Welcome back to Diabetes Dialogue: Technology, Therapeutics, & Real-World Perspectives!
In this episode, cohosts Diana Isaacs, PharmD, an endocrine clinical pharmacist, director of Education and Training in Diabetes Technology, and codirector of Endocrine Disorders in Pregnancy at the Cleveland Clinic, and Natalie Bellini, DNP, program director of Diabetes Technology at University Hospital Diabetes and Metabolic Care Center, discuss the recently published results of the ATTAIN-1 and STEP UP clinical trials, both of which were presented at the European Association for the Study of Diabetes (EASD) 2025 Conference.

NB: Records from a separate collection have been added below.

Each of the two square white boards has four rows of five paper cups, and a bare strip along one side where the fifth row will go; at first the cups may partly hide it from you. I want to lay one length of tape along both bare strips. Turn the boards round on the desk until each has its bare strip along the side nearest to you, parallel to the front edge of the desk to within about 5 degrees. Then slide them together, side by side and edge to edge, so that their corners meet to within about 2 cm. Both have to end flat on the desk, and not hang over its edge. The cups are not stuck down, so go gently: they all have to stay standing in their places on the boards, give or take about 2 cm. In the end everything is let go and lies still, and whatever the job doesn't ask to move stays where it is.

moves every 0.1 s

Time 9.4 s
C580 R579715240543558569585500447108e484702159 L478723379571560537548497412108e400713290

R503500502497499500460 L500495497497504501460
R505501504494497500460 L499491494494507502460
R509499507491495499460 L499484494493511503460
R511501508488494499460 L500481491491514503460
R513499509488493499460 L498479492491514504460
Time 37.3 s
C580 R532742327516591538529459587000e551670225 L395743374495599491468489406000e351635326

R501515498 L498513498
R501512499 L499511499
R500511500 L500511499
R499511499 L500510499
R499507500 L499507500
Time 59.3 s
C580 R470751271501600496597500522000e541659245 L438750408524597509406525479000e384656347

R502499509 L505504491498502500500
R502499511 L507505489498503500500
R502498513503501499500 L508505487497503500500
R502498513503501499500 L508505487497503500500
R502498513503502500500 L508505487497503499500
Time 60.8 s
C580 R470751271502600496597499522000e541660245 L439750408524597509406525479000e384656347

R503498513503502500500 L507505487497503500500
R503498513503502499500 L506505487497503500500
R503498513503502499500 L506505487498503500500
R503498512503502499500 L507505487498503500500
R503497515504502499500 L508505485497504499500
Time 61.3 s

The hosts highlight the success of orforglipron, a non-peptide oral GLP-1 receptor agonist, in patients with obesity or overweight with a weight-related medical problem and without diabetes. The size of the study, as well as the various doses of orforglipron included, were also discussed as key factors in ATTAIN-1’s importance. Additionally, orforglipron is intended solely for weight loss, and can be taken orally, revolutionizing the standard GLP-1 RA field. Isaacs and Bellini also comment on the significant weight loss over the 72-week trial duration, with a 6mg orforglipron dose resulting in 7.5% weight loss on average, a 12mg dose resulting in 8.4% weight loss, and 36mg showing an 11.2% average loss, compared to 2.1% with placebo. Orforglipron also exhibited few adverse effects while leading to significant weight drops in the majority of patients enrolled in the study.1
Orforglipron’s status as an oral medication as opposed to an injection will likely make it more enticing to patients and clinicians alike, as it will reduce treatment burden across the board. Isaacs and Bellini also highlight the ease with which the medication can be taken, as injections are more time-consuming than a daily pill. Bellini noted the benefit of additional alternate therapies, as patients experiencing gastrointestinal effects with semaglutide or tirzepatide now may have another potential route to receiving the same treatment.1
The hosts then addressed the phase 3 STEP UP trial, which investigated semaglutide 7.2 mg in adults with obesity. Isaacs notes this being a significantly higher dose of semaglutide than what is currently approved by the US Food and Drug Administration (FDA). Of the 1407 patients treated in STEP UP, mean body weight change was higher among the semaglutide 7.2 cohort than those receiving semaglutide 2.4. The 7.2 cohort exhibited an 18.7% body weight reduction versus 15.6% with 2.4. Bellini notes the significantly better outcomes in weight loss as a result of this dose versus the approved 2.4 mg amount. Additionally, she discusses semaglutide’s cardiovascular risk reduction indication, presenting the treatment as an alternative to poorly-tolerated GLP-1 RAs in patients with cardiovascular conditions.2
The hosts closed out the episode by discussing their hopes for a gradual reduction in GLP-1 RA cost, allowing for more ease of access among underserved populations. Bellini mentions the potential for superior cardiovascular health improvements in patients taking semaglutide 7.2. With both of these medications moving further down the pipeline, the potential for more GLP-1 RAs entering the market may trigger a greater overhaul of the endocrinology industry’s approach to weight loss drugs.